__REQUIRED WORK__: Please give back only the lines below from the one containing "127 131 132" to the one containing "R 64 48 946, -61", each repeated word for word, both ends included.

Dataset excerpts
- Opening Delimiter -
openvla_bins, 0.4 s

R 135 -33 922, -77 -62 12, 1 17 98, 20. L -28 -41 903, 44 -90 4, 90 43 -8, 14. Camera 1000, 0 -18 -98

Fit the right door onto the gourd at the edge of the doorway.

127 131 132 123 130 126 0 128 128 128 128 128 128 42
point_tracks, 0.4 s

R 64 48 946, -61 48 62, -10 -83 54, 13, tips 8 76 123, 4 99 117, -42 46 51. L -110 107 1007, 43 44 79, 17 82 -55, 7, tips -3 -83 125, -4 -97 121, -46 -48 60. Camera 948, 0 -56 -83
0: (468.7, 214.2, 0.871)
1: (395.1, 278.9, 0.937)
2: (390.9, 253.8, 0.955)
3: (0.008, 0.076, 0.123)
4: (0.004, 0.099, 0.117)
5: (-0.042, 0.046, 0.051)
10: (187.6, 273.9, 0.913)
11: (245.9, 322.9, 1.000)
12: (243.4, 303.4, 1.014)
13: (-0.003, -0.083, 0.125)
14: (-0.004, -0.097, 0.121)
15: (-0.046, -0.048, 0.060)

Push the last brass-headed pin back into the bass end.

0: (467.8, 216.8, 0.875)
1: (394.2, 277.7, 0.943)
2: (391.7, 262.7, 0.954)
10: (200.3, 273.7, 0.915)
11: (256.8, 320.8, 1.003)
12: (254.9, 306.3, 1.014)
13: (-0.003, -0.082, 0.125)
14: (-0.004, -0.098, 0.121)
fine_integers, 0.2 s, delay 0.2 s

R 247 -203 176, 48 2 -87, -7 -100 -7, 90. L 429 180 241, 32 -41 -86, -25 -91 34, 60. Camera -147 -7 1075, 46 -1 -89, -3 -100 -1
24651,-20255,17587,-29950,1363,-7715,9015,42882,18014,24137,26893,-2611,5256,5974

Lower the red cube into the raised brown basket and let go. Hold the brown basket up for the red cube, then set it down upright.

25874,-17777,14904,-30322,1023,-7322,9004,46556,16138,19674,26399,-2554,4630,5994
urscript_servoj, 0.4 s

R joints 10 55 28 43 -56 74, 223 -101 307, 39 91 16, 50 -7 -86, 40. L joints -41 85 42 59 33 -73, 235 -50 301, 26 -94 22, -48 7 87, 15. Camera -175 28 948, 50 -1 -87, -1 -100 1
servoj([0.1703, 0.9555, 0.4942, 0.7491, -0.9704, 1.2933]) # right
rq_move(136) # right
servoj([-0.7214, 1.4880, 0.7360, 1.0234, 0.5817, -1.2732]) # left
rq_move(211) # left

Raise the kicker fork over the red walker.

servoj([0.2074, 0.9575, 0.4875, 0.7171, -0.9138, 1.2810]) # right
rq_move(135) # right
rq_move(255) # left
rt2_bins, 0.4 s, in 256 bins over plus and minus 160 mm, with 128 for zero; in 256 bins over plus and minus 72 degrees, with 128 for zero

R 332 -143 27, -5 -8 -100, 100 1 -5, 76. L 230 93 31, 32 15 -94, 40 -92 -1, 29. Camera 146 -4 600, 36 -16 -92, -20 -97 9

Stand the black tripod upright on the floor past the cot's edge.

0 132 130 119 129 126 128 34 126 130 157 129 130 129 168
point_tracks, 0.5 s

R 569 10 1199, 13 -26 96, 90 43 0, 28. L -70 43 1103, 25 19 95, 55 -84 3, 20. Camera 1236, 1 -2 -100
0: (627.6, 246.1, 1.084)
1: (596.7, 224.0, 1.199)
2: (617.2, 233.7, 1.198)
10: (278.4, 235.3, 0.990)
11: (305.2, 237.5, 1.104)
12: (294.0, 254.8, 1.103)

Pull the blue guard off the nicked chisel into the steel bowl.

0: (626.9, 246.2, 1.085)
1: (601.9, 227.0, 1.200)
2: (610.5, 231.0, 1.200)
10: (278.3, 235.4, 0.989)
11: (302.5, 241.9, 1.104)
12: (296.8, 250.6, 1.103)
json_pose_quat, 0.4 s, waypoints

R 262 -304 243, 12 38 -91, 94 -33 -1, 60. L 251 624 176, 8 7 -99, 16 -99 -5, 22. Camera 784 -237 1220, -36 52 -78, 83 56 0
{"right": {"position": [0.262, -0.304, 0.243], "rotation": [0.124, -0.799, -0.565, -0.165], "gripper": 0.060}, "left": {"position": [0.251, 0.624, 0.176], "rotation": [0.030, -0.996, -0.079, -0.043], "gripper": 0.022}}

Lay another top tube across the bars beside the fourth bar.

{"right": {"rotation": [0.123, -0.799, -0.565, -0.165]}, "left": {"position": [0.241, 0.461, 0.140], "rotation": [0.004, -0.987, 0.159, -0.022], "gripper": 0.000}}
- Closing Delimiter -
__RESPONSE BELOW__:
127 131 132 123 130 126 0 128 128 128 128 128 128 42
point_tracks, 0.4 s

R 64 48 946, -61 48 62, -10 -83 54, 13, tips 8 76 123, 4 99 117, -42 46 51. L -110 107 1007, 43 44 79, 17 82 -55, 7, tips -3 -83 125, -4 -97 121, -46 -48 60. Camera 948, 0 -56 -83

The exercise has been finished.